Two new brain studies hit science labs at UTSC

Medical researchers at the University of Toronto Scarborough (UTSC) have been working around the clock to get brains ticking. Two new studies hit the science labs early last week.

Prof. Kagan Kerman and chemistry student Anthony Veloso applied a new approach to examine amyloid plaque formation in Alzheimer’s disease.
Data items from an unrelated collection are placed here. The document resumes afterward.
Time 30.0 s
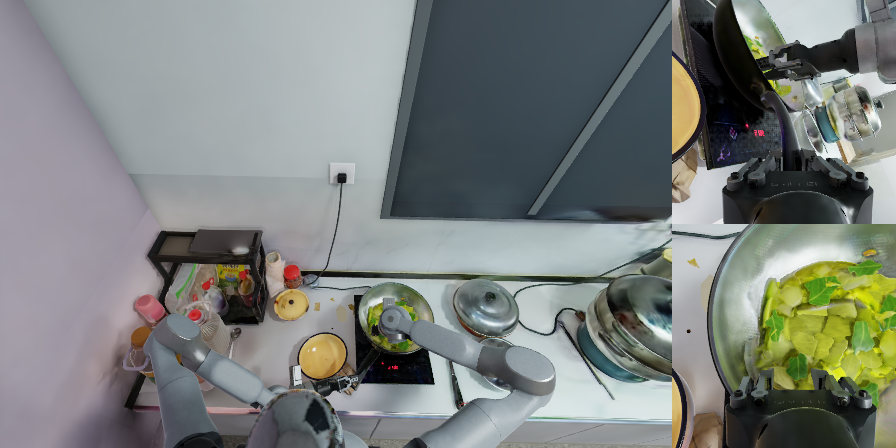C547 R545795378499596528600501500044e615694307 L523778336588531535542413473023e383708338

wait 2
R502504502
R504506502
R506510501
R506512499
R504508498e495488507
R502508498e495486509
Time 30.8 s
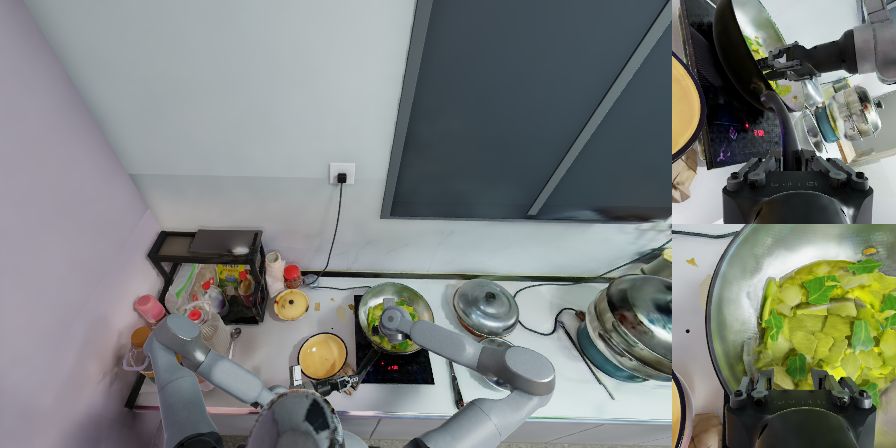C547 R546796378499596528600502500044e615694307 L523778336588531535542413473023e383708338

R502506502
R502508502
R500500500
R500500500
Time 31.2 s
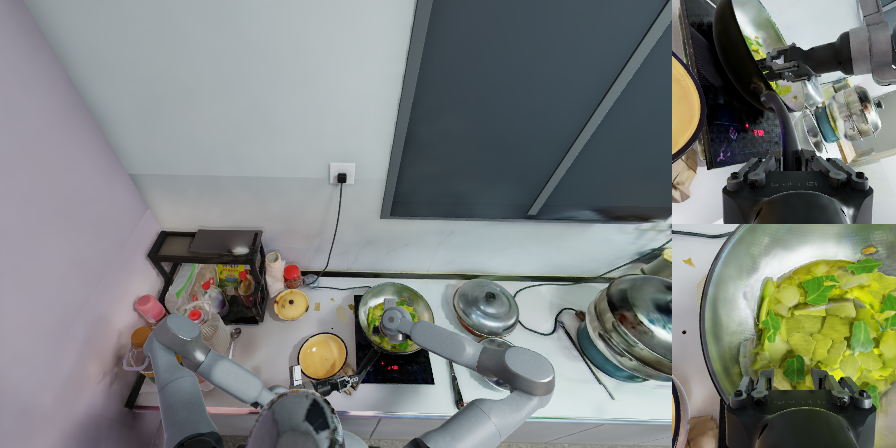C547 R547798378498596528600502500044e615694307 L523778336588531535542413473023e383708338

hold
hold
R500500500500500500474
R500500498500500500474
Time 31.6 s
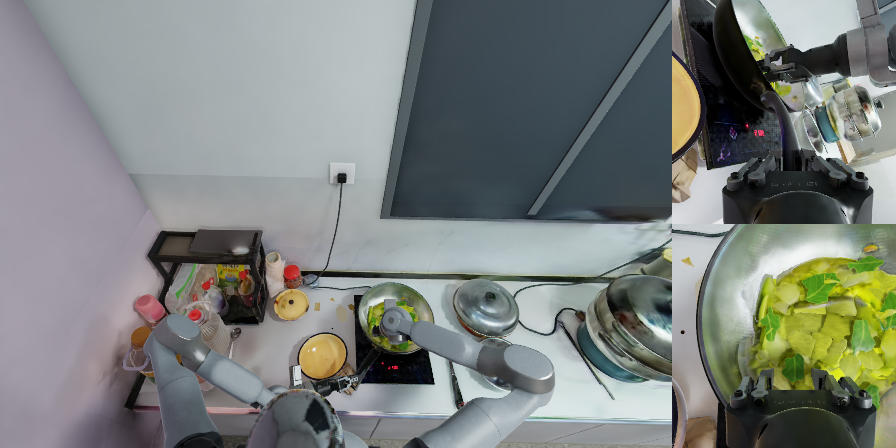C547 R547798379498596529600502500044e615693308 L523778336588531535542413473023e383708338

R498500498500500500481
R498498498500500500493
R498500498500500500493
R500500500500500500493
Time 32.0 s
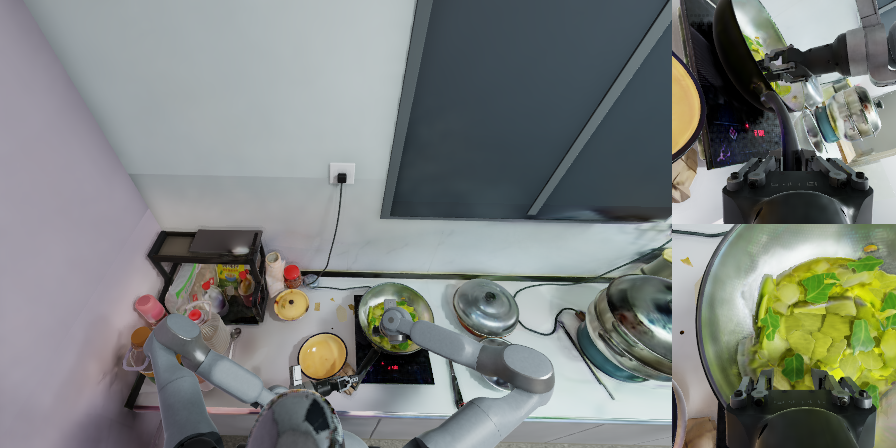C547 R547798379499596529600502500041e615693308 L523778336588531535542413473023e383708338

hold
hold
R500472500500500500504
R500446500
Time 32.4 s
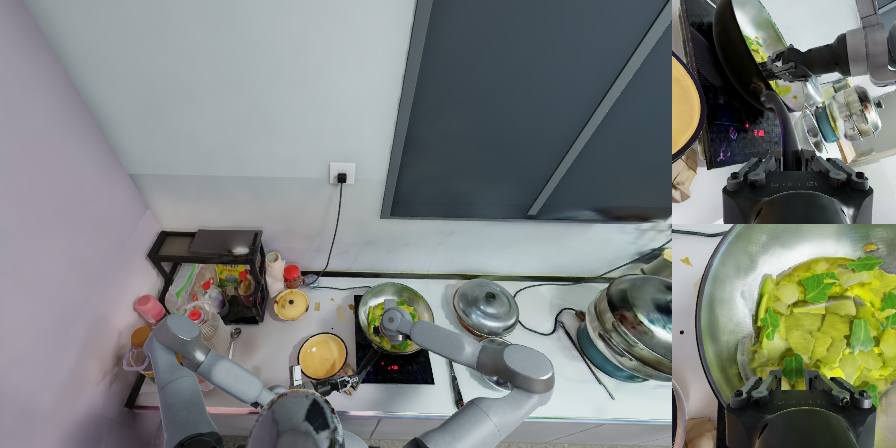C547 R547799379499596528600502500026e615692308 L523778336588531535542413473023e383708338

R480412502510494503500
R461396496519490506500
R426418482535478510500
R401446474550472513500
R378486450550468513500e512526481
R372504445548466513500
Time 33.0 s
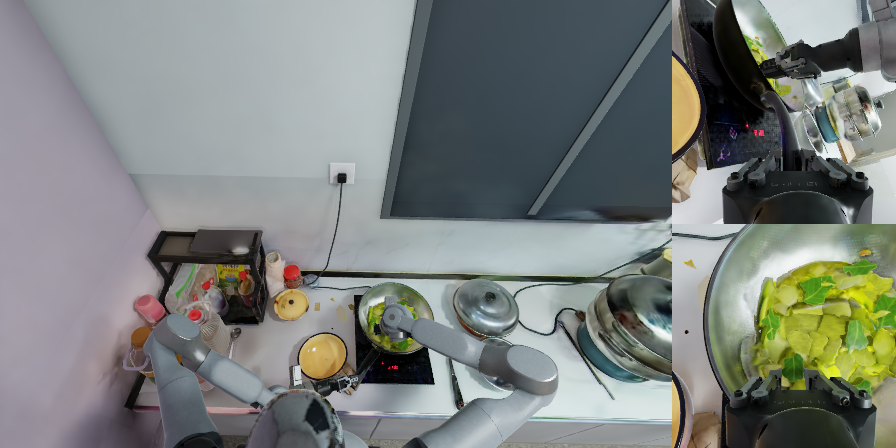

In the second study, which was published in the journal Neuron, UTSC chemistry professor Xiao-an Zhang, examines how zinc governs the formation of memories in the brain.

With UTSC scientists working around the clock, the question remains: is a cure for Alzheimer’s within reach?

Not quite, but the search continues.

A new supplement in the current issue of the journal Analyst shows Kerman and Veloso’s approach to a laser technique that allows a detailed view of the early minutes of amyloid aggregate formation in Alzheimer’s.

“A laser focuses into a very thin beam and is aimed at solutions that contain amyloid-beta particles within the brain,” Veloso explained.

Kerman explained that the amyloid plaque are protein deposits that “form around the brain and interfere with its function,” a process known to play a huge role in Alzheimer’s disease.

They’ve also found the major component of protein deposits are in fact amyloid-beta: amino acids that link together to form harmful plaques in Alzheimer’s patients but are otherwise harmless to normal individuals.

The news release on eurekaalert.org that reports their implication on the new drug discovery clearly shows an imaging system would help understand, diagnose and treat the disease.

“The technique will help examine the early phase of plaque formation, explore how the aggregates are formed, and eventually discover its role in Alzheimer’s disease,” Kerman said.

He and Veloso are also looking to use the technique as a novel strategy to test therapeutic compounds that could completely halt the formation of plaques.

Today, half a million Canadians suffer through Alzheimer’s disease and approximately one in 11 of them are under the age of 65.

For 2011 alone, it has been estimated that 103,000 Canadians have developed Alzheimer’s. If you do the math, it is equivalent to one person every five minutes being affected.

If no changes are to be found, the number of people living with Alzheimer’s is expected to double, reaching approximately 1.1 million Canadians within the next 25 years.

UTSC chemistry instructor Prof. Zhang’s study gives insight into a 50-year-old mystery of the brain. In a published report on eurekaalert.org, he said that zinc is important for learning and memory.

For over 50 years, researchers have been trying to pinpoint the role of zinc ever since scientists found high concentrations of the chemical in synaptic vesicles, but it was hard for them to determine the function of zinc.

“Zinc has been found to play a critical role in regulating how neurons communicate with one another in the brain, and could affect how memories form and how we learn,” he said.

According to webmd.com, reports suggest that having too little zinc is a problem for those affected by Alzheimer’s and other say too much zinc is at fault.

On average, two-to-three grams of zinc exists in the entire human body.

According to J. Constantinidis’ article Treatment of Alzheimer’s disease by Zinc Compounds in the Drug Development Research book, Alzheimer’s disease may respond to zinc supplementation.

In a small study, the article said that elderly patients with Alzheimer’s were given 27 milligrams of zinc daily and found their memory, understanding, communication and social contact improved.

Zhang and his team of researchers at MIT and Duke University have studied neurons in the brain region called the hippocampus, which is linked with learning and memory formation.

“We found that removing zinc interfered with a process called long-term poteneiation, which strengthens the connection between two neurons that are important for our memory and for our learning,” he said.

As the body of research into Alzheimer’s grows, it will continue to produce a variety of treatment options.

Within their own research, Kerman, Veloso and Zhang are currently working on developing new contrast agents that could be used in medical imaging.

“As a chemist, I’m proud that I can make a contribution to neuroscience,” Zhang said.